Cara Rasulullah Mengelola Kekayaan Alam

Rasulullah ialah seorang pemimpin negara, selain sebagai pemimpin agama (Nabi dan Rasul Allah). Ia menjadi pucuk pimpinan ‘negara Madinah.’ Maka apapun yg menjadi urusan masyarakat Madinah, secara otomatis juga menjadi tanggung jawab Rasulullah. Termasuk dgn masalah ekonomi dan pengelolaan kekayaan alam ‘negara Madinah.’

Lalu, bagaimana cara Rasulullah mengelola kekayaan alam yg ada Madinah dan wilayah yg berada di bawah kekuasaannya. Pertama, bagi hasil. Dalam kitab Zaadul Ma’ad, sebagaimana dikutip kitab Syakhshiyah Ar-Rasul, diceritakan bahwa suatu ketika Rasulullah hendak mengusir kaum Yahudi dari Khaibar sebab mereka mengkhianati perjanjian bersama, Piagam Madinah. 

Namun, kaum Yahudi meminta kepada Rasulullah supaya mereka tetap diizinkan buat tinggal di Khaibar. Alasannya, mereka mau mengolah dan memelihara tanah Khaibar. 

“Karena kami lebih mengetahui tentangnya (tanah Khaibar) ketimbang kalian,” kata kaum Yahudi meyakinkan Rasulullah. 

Karena tak memiliki orang yg cukup dan keahlian –yg lebih baik dari kaum Yahudi- di bidang pengolahan tanah, akhirnya Rasulullah membiarkan kaum Yahudi buat tinggal di Khaibar dan mengolah tanahnya. Namun Rasulullah memberikan syarat, yaitu setengah hasil kekayaan tanah Khaibar, baik buah atau pun sayuran, buat kaum Muslim. Sedangkan setengah sisanya buat kaum Yahudi.   

Kedua, dikelola orang lain sampai waktu tertentu. Dalam kasus kaum Yahudi di Khaibar di atas, Rasulullah tak hanya memberikan syarat bagi hasil bagi kaum Yahudi tapi juga membatasinya dalam jangka waktu tertentu. 

Rasulullah sadar bahwa pada saat itu memang tak ada kaum Muslim yg memiliki keahlian lebih baik dari kaum Yahudi dalam hal mengelola tanah Khaibar. Namun Rasulullah sadar bahwa suatu saat pasti ada kaum Muslim yg memiliki keahlian di bidang tersebut. Sehingga Rasulullah hanya mengizinkan kaum Yahudi buat tinggal di Khaibar dan mengolah tanahnya dalam jangka waktu yg dimaukannya, tak terus-terusan. 

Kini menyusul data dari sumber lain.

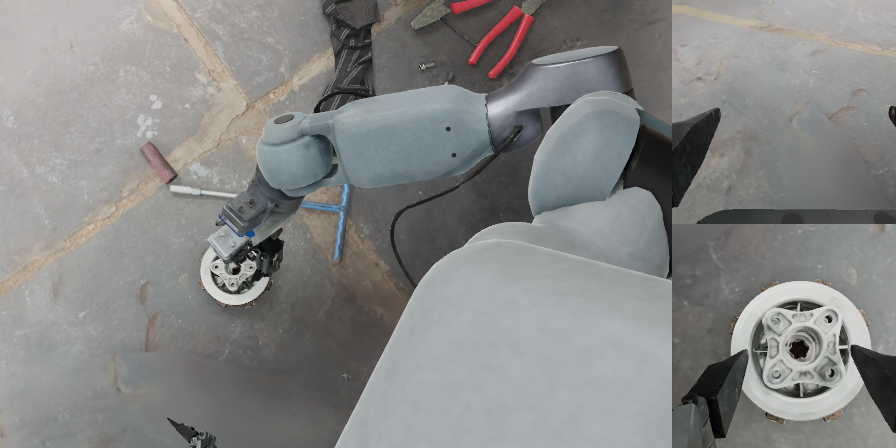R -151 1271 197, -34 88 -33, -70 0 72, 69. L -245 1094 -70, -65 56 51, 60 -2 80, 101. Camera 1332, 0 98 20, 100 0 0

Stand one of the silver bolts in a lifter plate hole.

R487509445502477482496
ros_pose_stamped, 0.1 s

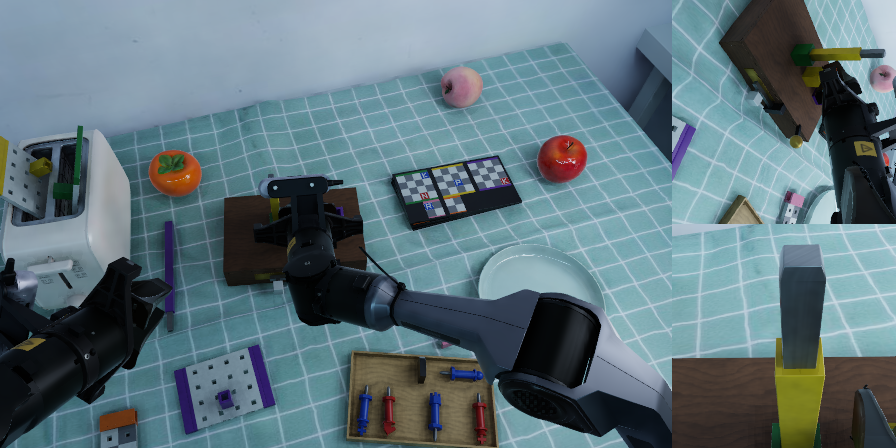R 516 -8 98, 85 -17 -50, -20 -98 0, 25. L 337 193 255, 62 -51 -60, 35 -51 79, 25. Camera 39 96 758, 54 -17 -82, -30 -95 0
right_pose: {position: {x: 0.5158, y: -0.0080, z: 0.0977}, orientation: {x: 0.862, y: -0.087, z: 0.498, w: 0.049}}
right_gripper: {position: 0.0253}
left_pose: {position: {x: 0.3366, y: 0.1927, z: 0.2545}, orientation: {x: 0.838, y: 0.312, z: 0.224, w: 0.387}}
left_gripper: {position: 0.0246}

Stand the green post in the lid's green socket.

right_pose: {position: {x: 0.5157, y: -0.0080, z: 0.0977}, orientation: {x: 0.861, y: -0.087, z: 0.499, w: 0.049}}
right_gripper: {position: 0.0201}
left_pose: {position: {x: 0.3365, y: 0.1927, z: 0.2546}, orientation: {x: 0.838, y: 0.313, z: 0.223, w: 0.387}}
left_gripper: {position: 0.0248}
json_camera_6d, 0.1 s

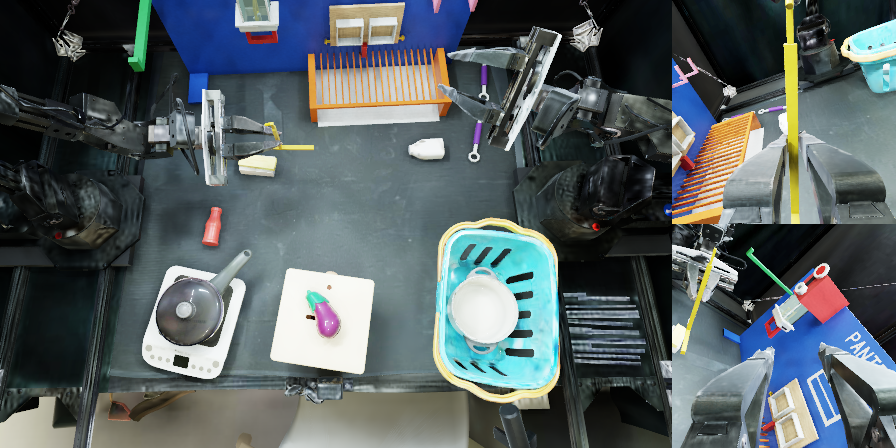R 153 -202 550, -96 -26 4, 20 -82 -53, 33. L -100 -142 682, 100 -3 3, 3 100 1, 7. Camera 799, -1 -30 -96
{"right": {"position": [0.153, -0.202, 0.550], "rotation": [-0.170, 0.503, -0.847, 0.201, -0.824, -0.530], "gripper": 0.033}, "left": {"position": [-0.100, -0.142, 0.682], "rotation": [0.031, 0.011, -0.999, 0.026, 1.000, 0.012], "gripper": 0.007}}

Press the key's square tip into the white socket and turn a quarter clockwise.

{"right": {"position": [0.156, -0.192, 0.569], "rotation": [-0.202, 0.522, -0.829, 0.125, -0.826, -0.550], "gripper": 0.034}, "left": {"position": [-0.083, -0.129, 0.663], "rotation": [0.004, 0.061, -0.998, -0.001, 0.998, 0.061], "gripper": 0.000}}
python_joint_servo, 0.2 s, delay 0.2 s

Alasan Rasulullah membiarkan dan mengizinkan kaum Yahudi tinggal di Khaibar ialah buat membangkitkan pemanfaatan tanah produktif sebaik-baiknya dan meningkatkan semangat aktivitas ekonomi pertanian masyarakat setempat, tak lebih.

Ketiga, menghidupkan lahan yg mati. Rasulullah selalu menyerukan kepada para sahabatnya buat menghidupkan tanah-tanah yg tak dikelola. Rasulullah tak membiarkan ada lahan sejengkal pun di wilayah kekuasaan umat Islam yg mati atau tak dikelola.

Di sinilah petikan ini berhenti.